I kissed the top of his head, put my arm around his shoulders and said, "You don't want to do that."
"Why?"
"Because seeing people is not being with people. And you can even be with people who you can't see."
"I know," he said and linked his fingers between mine. "Last night when I couldn't fall asleep, I remembered you." His hair smells like toast left out overnight and his fingers are gummy with stickiness. "You said when I couldn't sleep, to remember my last happy day. To remember all of it." He smiled.
"That's good." I shook my head a bit and stared hard at the thin line of dark under his fingernails, his fingers wrapped onto my hand.
"Yeah.I asked you about your car?"
I nod, shake my head no, and then nod a bit more.
"It's a Dodge Caravan, 1990, red."
"Right."
"Well, that was my last happy day."
Ryan jumps up then and goes to stand with the other students lining up at the water fountain.
They shouldn't let me teach level 5. I'm not cut out for it.
My son, Dylan, was in fifth grade at that time. I came home from substitute teaching that day, told him I was proud of him, that we were lucky, the luckiest of the lucky.

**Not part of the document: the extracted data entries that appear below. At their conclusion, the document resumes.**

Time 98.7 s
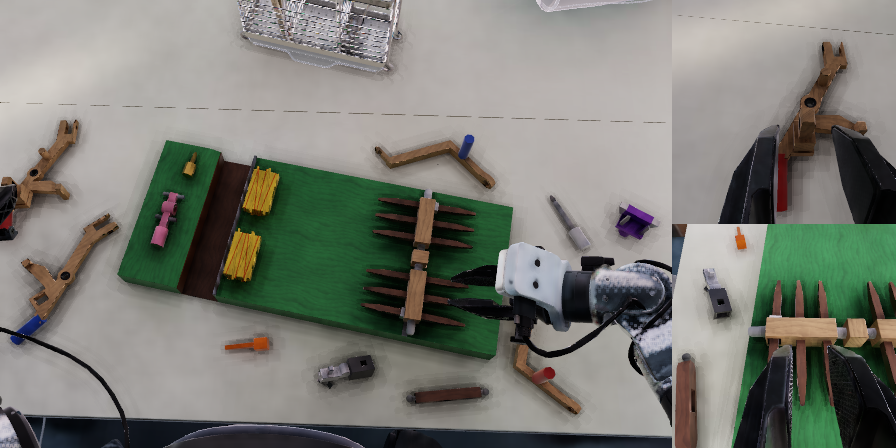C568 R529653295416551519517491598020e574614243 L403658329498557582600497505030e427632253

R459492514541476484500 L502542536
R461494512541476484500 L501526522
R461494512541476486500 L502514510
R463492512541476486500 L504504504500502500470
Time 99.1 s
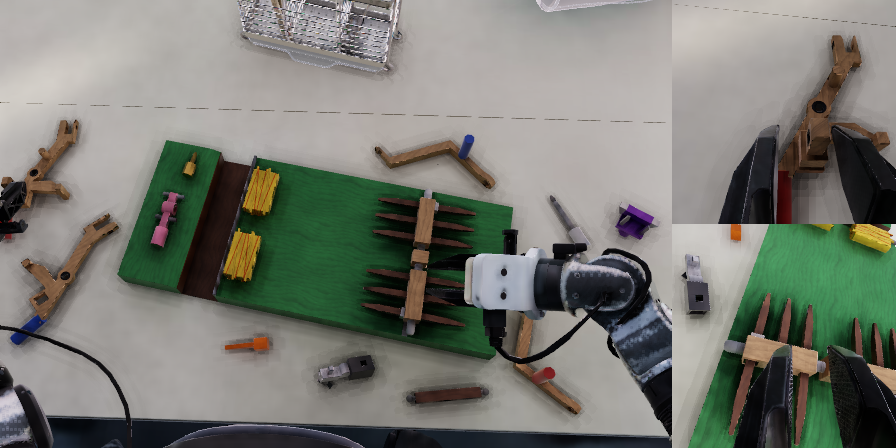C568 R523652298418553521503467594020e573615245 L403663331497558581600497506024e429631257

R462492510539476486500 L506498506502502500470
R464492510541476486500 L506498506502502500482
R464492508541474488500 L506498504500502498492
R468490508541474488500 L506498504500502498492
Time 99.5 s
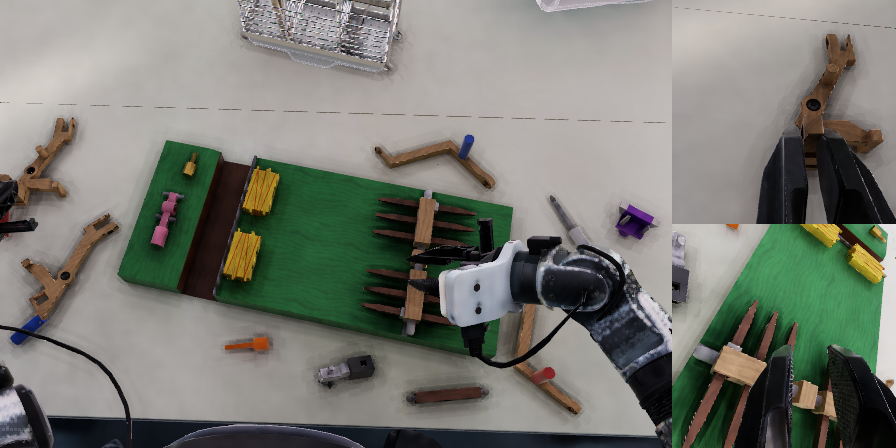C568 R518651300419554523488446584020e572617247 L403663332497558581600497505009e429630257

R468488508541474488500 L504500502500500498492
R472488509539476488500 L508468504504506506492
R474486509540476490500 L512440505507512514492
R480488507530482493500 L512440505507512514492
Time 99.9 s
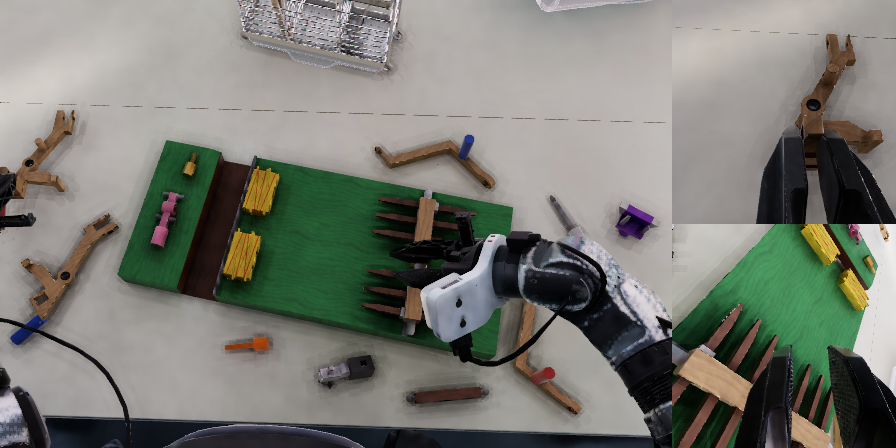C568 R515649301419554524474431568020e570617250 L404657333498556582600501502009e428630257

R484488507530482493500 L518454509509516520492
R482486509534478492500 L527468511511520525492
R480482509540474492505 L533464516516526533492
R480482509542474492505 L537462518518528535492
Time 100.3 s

Being Dylan, he pressed his lips together for a moment, then reached for the Pringles and said, "What grade did you teach today?"
I couldn't say anything.
"Was it level 5?"
I nodded.
Dylan hugged me. So Dylan's not here, but I don't miss him because I know he's here. He is at college now, learning and sometimes having to stand and wait for a water fountain. He's with me all the time. And somehow that other little boy, on that day, understood something that I thought I understood that actually took me a long time to really understand.